Verleger und Gewerkschaft ziehen bei den Verhandlungen nicht am gleichen Strick. Aber der objektive Interessenkonflikt schliesst den gegenseitigen Respekt nicht aus. Das beginnt beim Zuhören und setzt sich im Gespräch fort. Hier konnte syndicom denn auch dem «Giornale del Popolo» ein korrektes Verhalten bestätigen, ebenso eine absolut transparente Kommunikation. Diese Einstellung hatte sich schon in der Vergangenheit gezeigt, wie zum Beispiel vor etwas mehr als einem Jahr, als syndicom und Impressum die Herausgeber der Tessiner Tageszeitungen brieflich zu einem Austausch über die Lage der gedruckten Presse im Tessin sowie über die Arbeits­bedin­gungen der Journalistinnen und Journalisten einluden. Das «Giornale del Popolo» war sofort bereit zu einem solchen Treffen. Der «Corriere del Ticino» dagegen verwies in einem Schrei­ben vom 2. September 2012 nur auf Giacomo Salvioni, den Präsidenten des Verlegerdachverbands Stampa Svizzera, als ihren Vertreter und zuständigen Ansprechpartner – de facto eine Gesprächsverweigerung.

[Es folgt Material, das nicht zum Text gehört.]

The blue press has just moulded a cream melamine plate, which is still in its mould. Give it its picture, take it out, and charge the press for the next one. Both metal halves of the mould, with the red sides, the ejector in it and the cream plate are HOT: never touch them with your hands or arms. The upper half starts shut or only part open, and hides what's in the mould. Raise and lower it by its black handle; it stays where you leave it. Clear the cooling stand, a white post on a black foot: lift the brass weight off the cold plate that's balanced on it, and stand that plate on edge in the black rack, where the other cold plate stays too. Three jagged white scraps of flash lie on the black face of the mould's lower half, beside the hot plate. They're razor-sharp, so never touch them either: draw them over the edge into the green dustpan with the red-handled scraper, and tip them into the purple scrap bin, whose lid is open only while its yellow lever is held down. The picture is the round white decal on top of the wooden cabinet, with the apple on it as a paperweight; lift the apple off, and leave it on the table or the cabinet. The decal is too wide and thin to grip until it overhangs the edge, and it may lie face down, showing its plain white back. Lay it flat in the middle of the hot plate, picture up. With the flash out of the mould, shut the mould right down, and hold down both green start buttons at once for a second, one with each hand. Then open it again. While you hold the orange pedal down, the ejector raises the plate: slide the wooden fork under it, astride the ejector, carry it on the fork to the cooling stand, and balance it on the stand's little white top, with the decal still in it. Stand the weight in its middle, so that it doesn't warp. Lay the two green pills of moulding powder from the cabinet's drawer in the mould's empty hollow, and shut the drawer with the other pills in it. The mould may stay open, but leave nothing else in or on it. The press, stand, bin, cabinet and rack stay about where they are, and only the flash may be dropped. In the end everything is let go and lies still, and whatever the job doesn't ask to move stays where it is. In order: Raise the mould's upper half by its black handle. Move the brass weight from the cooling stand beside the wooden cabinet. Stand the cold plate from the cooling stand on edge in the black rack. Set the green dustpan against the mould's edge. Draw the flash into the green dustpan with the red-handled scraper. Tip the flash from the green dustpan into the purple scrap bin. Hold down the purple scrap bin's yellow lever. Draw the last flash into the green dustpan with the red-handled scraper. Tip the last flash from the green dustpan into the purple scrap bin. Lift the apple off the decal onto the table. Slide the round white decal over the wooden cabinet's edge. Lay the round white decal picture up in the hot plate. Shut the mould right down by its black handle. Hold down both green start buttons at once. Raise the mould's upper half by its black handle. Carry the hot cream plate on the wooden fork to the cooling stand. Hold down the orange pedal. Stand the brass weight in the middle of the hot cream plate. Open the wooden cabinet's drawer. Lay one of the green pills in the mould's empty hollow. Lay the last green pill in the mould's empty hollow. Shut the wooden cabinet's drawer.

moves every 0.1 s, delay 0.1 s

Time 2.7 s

Der Vollständigkeit halber sei erwähnt, dass es im Jahr 2012 verschiedentlich möglich war, auch mit der Holding Timedia wieder ins Gespräch zu kommen: dank der offenen Haltung ihres Direktors Marcello Foa. syndicom ist der Ansicht, dass eine solche Dialogbereitschaft der einzige Weg ist, die gegenwärtig stürmischen Zeiten zu meistern.

Leere Versprechungen

Die Haltung des «Giornale del Popolo» ist der klare Beweis dafür, dass man trotz vertragslosem Zustand nach wie vor Vernunft und gesunden Menschenverstand walten lassen kann. Deshalb ruft syndicom allen Tessiner Verlegern immer wieder die vor Jahren mündlich abgegebenen Versprechungen in Erinnerung, wonach sie sich weiterhin an die Bestimmungen des Gesamtarbeitsvertrags halten wollen, auch wenn dieser gegenwärtig nicht in Kraft ist. Leider kommt es immer wieder vor, dass einige Herausgeber in der Öffentlichkeit hoch und heilig versprechen, den Vorschriften des GAV nachzukommen; wenn man der Sache aber auf den Grund geht, stellt man fest, dass zum Beispiel die freien redaktionellen Mitarbeiter bis auf wenige Ausnahmen viel weniger erhalten als die festgelegten Honorare. Und bei den Löhnen sieht es nicht besser aus. Wenn die Mindestlöhne noch eingehalten werden, so stammen die Zahlen aus dem Jahr 2004 – sie wurden seither nicht mehr neu verhandelt und auch nicht der Teuerung angepasst. Und jetzt hat Salvioni auch noch beschlossen, in der «Regione» den Leistungslohn einzuführen, wie dies andere Verleger, insbesondere in der Westschweiz, schon länger handhaben. Da vermag es nicht zu erstaunen, dass die Verleger keinen GAV mehr wollen.